Level up or log out: the Indian gaming industry is at a crossroads

Taxation of online gaming has become an issue in India, which is the world’s largest mobile gaming market and has huge employment potential.

India has a strategic advantage due to low data prices, robust public infrastructure for digital payments and lower barriers to entry for mobile gaming, as there are few hardware and software restrictions, unlike PC (personal computer) and console gaming. That is why a good solution to the problem is important.

The story so far

Recently, the Supreme Court said that all pending cases related to online gambling in courts would be heard centrally by the apex court. This is a welcome step and gives hope for a pragmatic solution and improved tax certainty.

Recognizing that the AVGC (animation, visual effects, gaming and comics) industry has enormous potential to enhance domestic capabilities and increase employment opportunities for youth, the Government of India has established an AVGC Task Force under the Ministry of Information and Broadcasting to recommend relevant initiatives. .

In December 2022, the task force submitted its report based on three elements: creating world-class products in India, upskilling and empowering the youth, and promoting the segment by providing technology and other incentives.

However, regarding the Real Money Gaming (RMG) segment of gaming – through new tax rules in July 2023 – the Center announced that it would impose 28 per cent GST on the total game value for online gaming, casinos and horse racing. In other words, under the new tax regime, skill-based online games were placed on a par with online gambling.

Considering that there are over 400 RMG startups and their revenues constitute a whopping 82.8 percent of the online gaming segment, the revised GST rates will have a major impact on these revenues, which are expected to decline to 75.4 percent by FY28 .

Additionally, while winnings below ₹10,000 are not subject to TDS (tax deducted at source), this is now applicable on all net winnings. Therefore, OGIs (online gaming intermediaries) have been directed to deduct TDS at the rate of 30 percent from the net profits of user accounts either at the end of the financial year or during this year in case of withdrawal. As a result of the revised income tax rules, income from prize money or winnings is not outside the scope of income tax. The new rules have thus increased the tax burden on users and compliance with OGIs.

The untapped potential

Despite the rapid rise of the online gaming industry post-pandemic, the domestic online gaming market represents barely 1.1 percent of global online gaming revenue.

Nevertheless, given its enormous growth potential – due to its largely untapped market – online gaming has attracted great interest from investors. Since FY20, the segment has seen investments worth ₹22,931 crore from both domestic and international investors. However, in addition to uncertainties in the tax and regulatory regime, the macroeconomic headwinds of the past year have led to a relative dip in investments.

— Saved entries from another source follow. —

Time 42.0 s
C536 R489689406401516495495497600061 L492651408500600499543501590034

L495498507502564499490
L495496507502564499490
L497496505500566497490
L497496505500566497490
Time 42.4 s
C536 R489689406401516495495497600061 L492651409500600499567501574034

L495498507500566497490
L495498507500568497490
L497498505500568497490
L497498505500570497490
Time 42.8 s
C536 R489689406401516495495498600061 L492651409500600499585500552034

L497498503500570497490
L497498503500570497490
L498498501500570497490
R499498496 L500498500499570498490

In FY23, the gaming industry employed approximately 1,00,000 people – directly and indirectly – in various roles, including core and support functions. Earlier, this number was expected to reach 2,50,000 employment opportunities by 2025, but higher tax levies are expected to cause a lower increase in job openings.

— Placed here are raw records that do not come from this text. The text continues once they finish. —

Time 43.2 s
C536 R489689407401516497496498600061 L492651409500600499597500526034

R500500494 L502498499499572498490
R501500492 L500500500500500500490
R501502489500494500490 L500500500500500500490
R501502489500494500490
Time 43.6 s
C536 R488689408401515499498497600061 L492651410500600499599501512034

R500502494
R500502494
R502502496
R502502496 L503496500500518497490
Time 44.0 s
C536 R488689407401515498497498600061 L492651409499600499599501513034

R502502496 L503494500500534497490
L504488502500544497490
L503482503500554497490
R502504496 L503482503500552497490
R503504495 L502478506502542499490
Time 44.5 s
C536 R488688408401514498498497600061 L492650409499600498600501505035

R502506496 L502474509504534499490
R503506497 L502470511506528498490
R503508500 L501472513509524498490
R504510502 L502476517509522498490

When the 28 percent VAT came into effect from October 1, 2023, the impact was felt almost immediately. Some companies announced layoffs to cut costs, with one company even announcing it would shut down its operations in India, and smaller entities ceased operations. More companies could soon leave the Indian market as the higher tax burden starts to weigh on them.

Apart from the above, the tax hike would also lead to many users switching to offshore betting and gaming platforms, which are not registered under the GST regime. Since these are offshore platforms, there would be virtually no protection for vulnerable Indian users.

Taxing times

The growth of online gaming is currently under threat due to the country’s complex and ever-evolving tax landscape. Previously, a clear distinction was always made between ‘games of skill’ and ‘games of chance’.

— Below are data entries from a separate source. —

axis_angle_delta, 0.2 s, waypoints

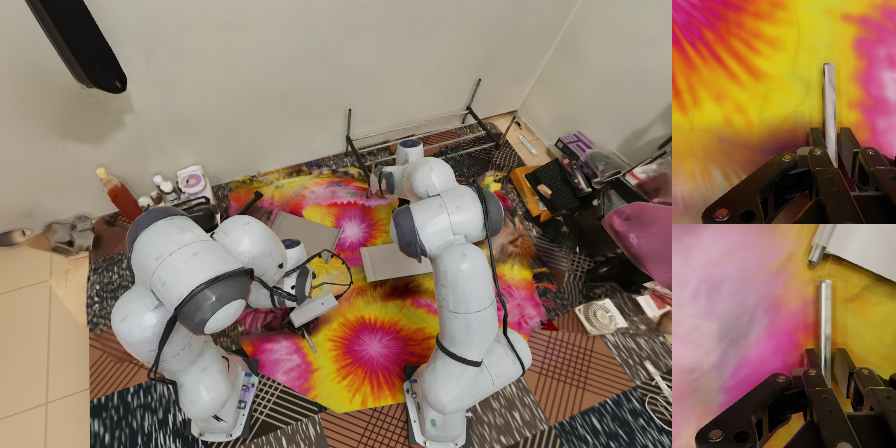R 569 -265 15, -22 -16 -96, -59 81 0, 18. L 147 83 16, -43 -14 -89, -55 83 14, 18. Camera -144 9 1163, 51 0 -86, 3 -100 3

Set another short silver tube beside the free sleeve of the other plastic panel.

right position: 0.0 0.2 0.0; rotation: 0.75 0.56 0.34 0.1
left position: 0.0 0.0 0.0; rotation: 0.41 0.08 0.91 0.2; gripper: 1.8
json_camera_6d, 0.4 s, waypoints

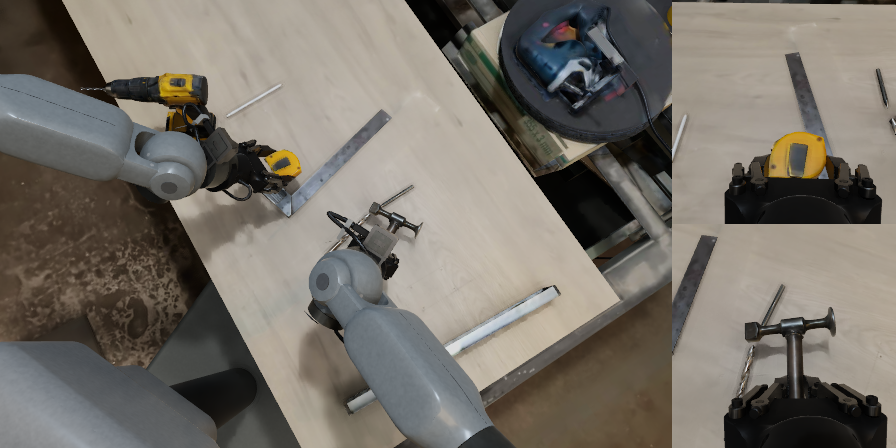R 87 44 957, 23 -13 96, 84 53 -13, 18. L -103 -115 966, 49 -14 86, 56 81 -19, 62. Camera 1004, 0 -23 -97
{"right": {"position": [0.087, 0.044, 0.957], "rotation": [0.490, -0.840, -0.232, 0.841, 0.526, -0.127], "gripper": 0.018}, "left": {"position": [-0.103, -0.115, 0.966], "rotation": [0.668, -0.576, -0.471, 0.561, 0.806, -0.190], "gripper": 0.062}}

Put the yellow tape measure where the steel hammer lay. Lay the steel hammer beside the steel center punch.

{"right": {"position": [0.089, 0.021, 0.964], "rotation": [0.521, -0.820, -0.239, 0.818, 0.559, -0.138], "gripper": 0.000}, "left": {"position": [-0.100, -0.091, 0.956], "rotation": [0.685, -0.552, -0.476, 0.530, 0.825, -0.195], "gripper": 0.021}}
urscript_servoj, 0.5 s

The courts in India have interpreted the terms ‘betting and gambling’ to mean games of chance governed by the Public Gambling Act, 1867, or state laws on betting and gambling. Conversely, games of skill governed by the IT Act, 2000, and Intermediary Rules, 2021, have always been distinguished by the courts from gambling and betting and therefore exempt from the rules of the Public Gambling Act.

Nevertheless, the revised tax rates go against India’s historical position on indirect taxes and international best practices, which limit these rates to 15 to 20 percent. Accordingly, equating games of skill with betting, gambling or lotteries under tax rules will lead to a classification error.

Furthermore, this will cause major disruption to the sector and its supply, impacting growth prospects in both the short and long term.